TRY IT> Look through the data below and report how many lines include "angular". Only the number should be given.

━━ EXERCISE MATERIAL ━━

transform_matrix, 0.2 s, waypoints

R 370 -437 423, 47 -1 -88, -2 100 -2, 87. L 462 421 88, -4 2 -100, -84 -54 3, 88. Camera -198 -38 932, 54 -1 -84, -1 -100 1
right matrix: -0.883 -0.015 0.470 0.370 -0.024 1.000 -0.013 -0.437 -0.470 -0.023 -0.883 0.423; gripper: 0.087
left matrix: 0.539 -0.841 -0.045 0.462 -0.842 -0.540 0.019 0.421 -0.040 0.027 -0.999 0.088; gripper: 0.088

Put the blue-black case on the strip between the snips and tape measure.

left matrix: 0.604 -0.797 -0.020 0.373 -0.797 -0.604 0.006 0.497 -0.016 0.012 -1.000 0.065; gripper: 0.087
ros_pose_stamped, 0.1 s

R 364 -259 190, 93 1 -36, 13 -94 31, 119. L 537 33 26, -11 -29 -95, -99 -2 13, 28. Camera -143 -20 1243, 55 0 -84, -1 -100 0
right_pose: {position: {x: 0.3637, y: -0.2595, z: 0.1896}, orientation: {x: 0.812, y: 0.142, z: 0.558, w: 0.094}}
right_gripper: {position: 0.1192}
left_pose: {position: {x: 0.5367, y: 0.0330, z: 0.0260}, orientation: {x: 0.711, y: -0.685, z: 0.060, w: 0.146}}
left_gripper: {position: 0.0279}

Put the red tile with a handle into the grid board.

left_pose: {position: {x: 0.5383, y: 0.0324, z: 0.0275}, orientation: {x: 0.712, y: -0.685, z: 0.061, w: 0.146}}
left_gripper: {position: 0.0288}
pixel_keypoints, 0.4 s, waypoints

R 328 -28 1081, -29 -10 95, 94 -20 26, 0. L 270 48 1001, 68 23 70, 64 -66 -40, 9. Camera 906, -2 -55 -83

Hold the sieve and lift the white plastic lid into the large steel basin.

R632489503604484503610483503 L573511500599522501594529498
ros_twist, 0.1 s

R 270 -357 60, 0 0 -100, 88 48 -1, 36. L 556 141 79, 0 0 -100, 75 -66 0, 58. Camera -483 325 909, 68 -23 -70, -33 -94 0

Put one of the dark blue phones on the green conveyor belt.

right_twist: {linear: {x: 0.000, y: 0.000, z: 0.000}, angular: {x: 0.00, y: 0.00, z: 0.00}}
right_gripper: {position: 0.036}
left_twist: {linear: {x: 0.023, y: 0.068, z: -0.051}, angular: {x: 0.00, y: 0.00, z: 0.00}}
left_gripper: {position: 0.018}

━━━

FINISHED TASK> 2